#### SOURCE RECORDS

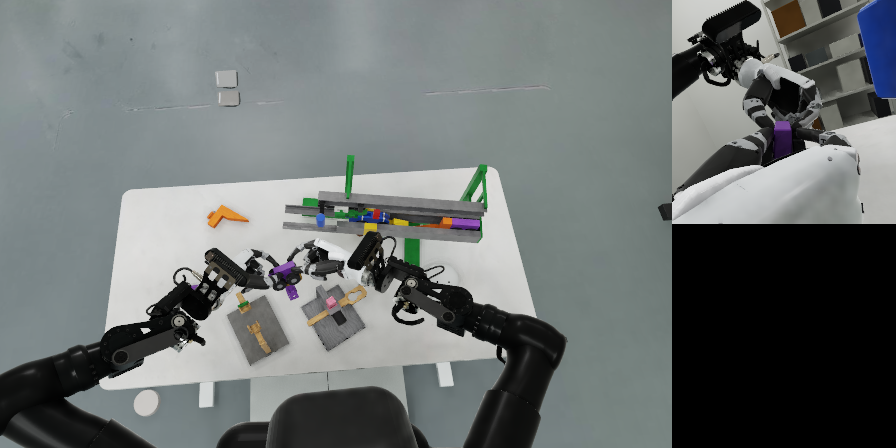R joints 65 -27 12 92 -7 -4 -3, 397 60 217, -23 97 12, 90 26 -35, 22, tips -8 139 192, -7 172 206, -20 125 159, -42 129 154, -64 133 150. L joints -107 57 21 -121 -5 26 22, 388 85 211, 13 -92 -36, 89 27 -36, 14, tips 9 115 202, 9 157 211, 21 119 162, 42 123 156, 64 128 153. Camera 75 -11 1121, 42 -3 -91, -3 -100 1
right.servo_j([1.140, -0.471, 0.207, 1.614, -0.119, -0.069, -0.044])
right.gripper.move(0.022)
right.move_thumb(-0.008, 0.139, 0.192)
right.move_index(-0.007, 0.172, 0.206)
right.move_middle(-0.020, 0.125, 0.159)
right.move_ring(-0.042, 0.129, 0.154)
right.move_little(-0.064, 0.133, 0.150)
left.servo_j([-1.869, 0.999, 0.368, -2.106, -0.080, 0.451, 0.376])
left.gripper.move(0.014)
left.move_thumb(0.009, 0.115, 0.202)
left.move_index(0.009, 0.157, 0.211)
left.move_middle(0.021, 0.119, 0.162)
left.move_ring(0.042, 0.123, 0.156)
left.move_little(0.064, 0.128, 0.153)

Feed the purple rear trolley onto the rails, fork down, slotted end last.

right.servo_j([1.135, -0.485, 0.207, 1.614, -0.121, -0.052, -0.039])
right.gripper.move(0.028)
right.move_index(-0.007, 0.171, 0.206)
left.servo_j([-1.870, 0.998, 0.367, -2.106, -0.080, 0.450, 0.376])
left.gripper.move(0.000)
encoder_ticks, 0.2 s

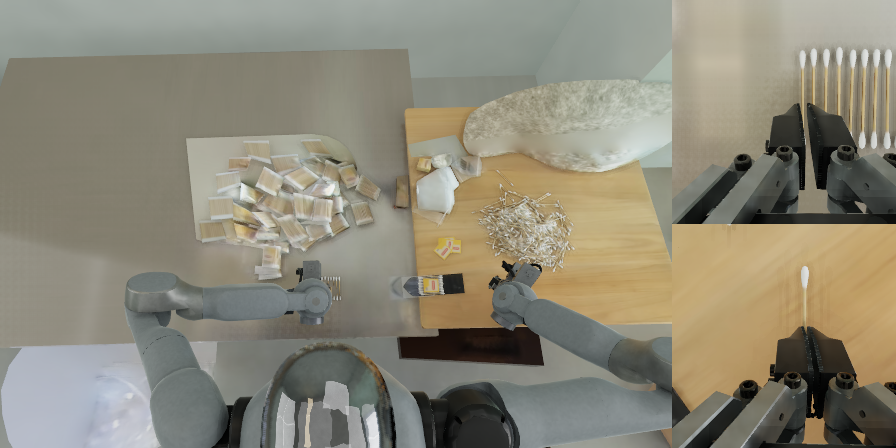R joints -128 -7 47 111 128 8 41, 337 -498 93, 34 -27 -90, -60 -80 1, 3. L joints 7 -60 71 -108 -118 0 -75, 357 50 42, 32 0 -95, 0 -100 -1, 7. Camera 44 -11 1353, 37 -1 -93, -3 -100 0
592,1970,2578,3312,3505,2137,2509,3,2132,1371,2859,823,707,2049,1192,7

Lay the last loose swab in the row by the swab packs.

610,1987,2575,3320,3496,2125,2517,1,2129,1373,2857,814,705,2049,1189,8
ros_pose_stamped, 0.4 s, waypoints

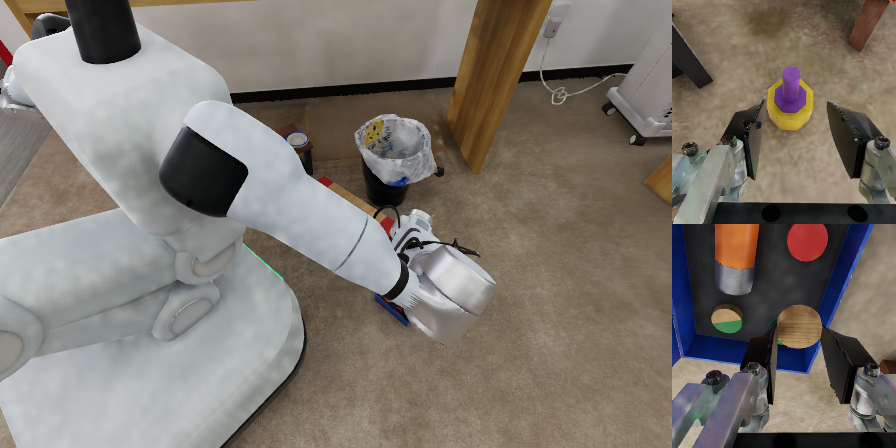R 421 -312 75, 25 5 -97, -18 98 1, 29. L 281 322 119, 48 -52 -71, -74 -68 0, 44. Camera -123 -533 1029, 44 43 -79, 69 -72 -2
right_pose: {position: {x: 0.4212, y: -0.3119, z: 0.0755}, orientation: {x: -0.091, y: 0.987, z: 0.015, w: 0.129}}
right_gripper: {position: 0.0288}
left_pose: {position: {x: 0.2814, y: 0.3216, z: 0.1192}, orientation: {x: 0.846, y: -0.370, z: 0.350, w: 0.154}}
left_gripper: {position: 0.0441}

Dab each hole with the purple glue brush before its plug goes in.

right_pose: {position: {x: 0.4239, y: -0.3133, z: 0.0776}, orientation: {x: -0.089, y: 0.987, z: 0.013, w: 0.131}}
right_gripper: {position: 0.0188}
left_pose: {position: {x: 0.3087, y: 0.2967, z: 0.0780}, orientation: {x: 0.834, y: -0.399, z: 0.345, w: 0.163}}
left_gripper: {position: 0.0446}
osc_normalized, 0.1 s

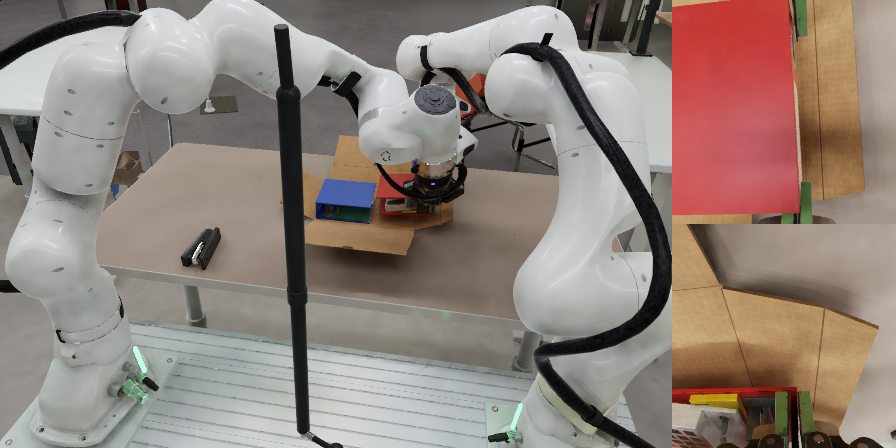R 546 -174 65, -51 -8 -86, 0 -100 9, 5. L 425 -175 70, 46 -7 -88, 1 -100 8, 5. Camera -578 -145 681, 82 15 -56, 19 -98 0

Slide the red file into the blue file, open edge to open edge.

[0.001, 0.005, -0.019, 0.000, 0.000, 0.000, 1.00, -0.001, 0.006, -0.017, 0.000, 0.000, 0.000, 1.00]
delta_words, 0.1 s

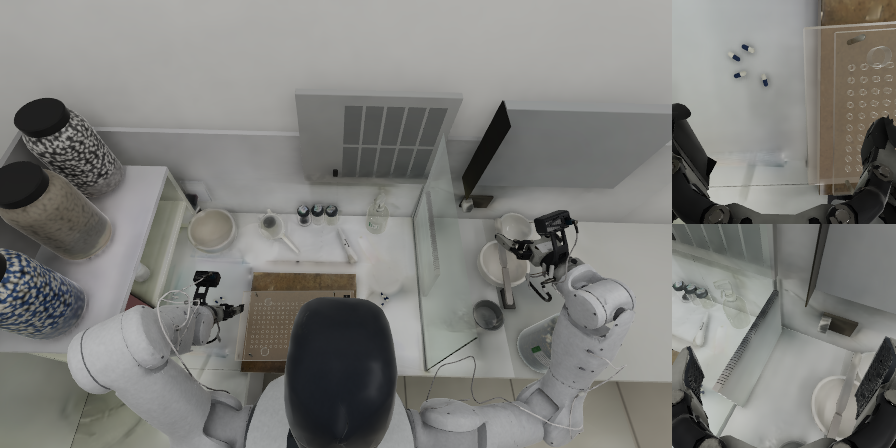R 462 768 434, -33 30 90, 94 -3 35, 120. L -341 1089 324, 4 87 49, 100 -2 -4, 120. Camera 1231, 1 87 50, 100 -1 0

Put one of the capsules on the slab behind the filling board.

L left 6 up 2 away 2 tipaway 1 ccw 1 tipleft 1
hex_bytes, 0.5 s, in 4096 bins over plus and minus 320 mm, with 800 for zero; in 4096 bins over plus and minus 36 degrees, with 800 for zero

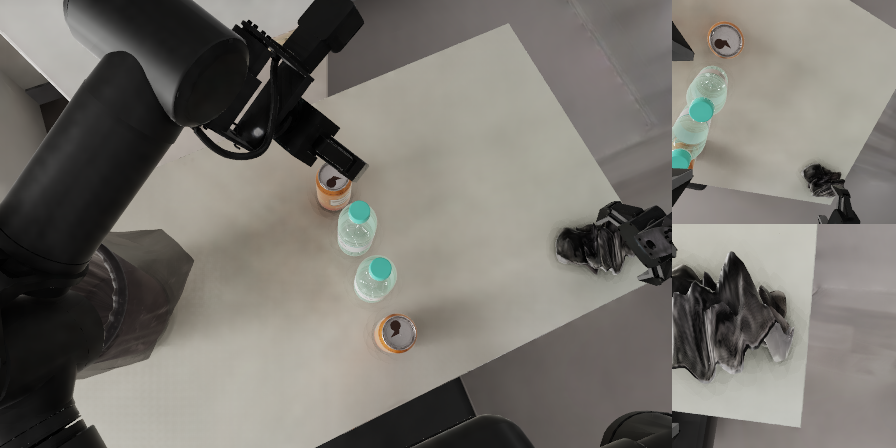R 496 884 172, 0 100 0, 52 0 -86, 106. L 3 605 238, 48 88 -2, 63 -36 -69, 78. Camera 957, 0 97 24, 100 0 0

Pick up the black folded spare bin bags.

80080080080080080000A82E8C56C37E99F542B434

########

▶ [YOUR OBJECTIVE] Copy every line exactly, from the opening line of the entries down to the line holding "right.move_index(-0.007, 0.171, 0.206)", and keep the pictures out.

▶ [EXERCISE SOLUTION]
R joints 65 -27 12 92 -7 -4 -3, 397 60 217, -23 97 12, 90 26 -35, 22, tips -8 139 192, -7 172 206, -20 125 159, -42 129 154, -64 133 150. L joints -107 57 21 -121 -5 26 22, 388 85 211, 13 -92 -36, 89 27 -36, 14, tips 9 115 202, 9 157 211, 21 119 162, 42 123 156, 64 128 153. Camera 75 -11 1121, 42 -3 -91, -3 -100 1
right.servo_j([1.140, -0.471, 0.207, 1.614, -0.119, -0.069, -0.044])
right.gripper.move(0.022)
right.move_thumb(-0.008, 0.139, 0.192)
right.move_index(-0.007, 0.172, 0.206)
right.move_middle(-0.020, 0.125, 0.159)
right.move_ring(-0.042, 0.129, 0.154)
right.move_little(-0.064, 0.133, 0.150)
left.servo_j([-1.869, 0.999, 0.368, -2.106, -0.080, 0.451, 0.376])
left.gripper.move(0.014)
left.move_thumb(0.009, 0.115, 0.202)
left.move_index(0.009, 0.157, 0.211)
left.move_middle(0.021, 0.119, 0.162)
left.move_ring(0.042, 0.123, 0.156)
left.move_little(0.064, 0.128, 0.153)

Feed the purple rear trolley onto the rails, fork down, slotted end last.

right.servo_j([1.135, -0.485, 0.207, 1.614, -0.121, -0.052, -0.039])
right.gripper.move(0.028)
right.move_index(-0.007, 0.171, 0.206)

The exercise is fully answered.